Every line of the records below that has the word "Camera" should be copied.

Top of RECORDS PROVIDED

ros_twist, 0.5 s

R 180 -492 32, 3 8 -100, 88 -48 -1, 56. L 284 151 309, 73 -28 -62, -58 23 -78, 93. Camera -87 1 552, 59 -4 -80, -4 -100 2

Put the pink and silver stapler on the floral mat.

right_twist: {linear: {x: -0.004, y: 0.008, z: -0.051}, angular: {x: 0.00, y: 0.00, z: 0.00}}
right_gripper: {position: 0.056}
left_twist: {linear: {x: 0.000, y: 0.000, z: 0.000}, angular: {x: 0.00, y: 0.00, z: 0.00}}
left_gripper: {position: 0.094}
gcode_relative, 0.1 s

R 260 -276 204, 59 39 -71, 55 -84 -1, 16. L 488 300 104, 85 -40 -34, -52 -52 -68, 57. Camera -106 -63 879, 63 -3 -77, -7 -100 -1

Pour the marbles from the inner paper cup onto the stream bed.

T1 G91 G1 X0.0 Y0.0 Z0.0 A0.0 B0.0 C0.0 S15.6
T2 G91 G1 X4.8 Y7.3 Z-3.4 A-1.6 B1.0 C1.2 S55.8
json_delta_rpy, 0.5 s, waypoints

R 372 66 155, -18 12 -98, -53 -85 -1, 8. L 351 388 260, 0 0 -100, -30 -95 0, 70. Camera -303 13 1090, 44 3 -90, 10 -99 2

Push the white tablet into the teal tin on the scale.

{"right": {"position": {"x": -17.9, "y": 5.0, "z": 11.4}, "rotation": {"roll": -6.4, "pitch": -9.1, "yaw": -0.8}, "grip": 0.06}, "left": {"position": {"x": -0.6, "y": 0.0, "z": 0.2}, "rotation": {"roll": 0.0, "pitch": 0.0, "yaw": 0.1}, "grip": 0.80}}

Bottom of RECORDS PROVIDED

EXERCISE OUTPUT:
R 180 -492 32, 3 8 -100, 88 -48 -1, 56. L 284 151 309, 73 -28 -62, -58 23 -78, 93. Camera -87 1 552, 59 -4 -80, -4 -100 2
R 260 -276 204, 59 39 -71, 55 -84 -1, 16. L 488 300 104, 85 -40 -34, -52 -52 -68, 57. Camera -106 -63 879, 63 -3 -77, -7 -100 -1
R 372 66 155, -18 12 -98, -53 -85 -1, 8. L 351 388 260, 0 0 -100, -30 -95 0, 70. Camera -303 13 1090, 44 3 -90, 10 -99 2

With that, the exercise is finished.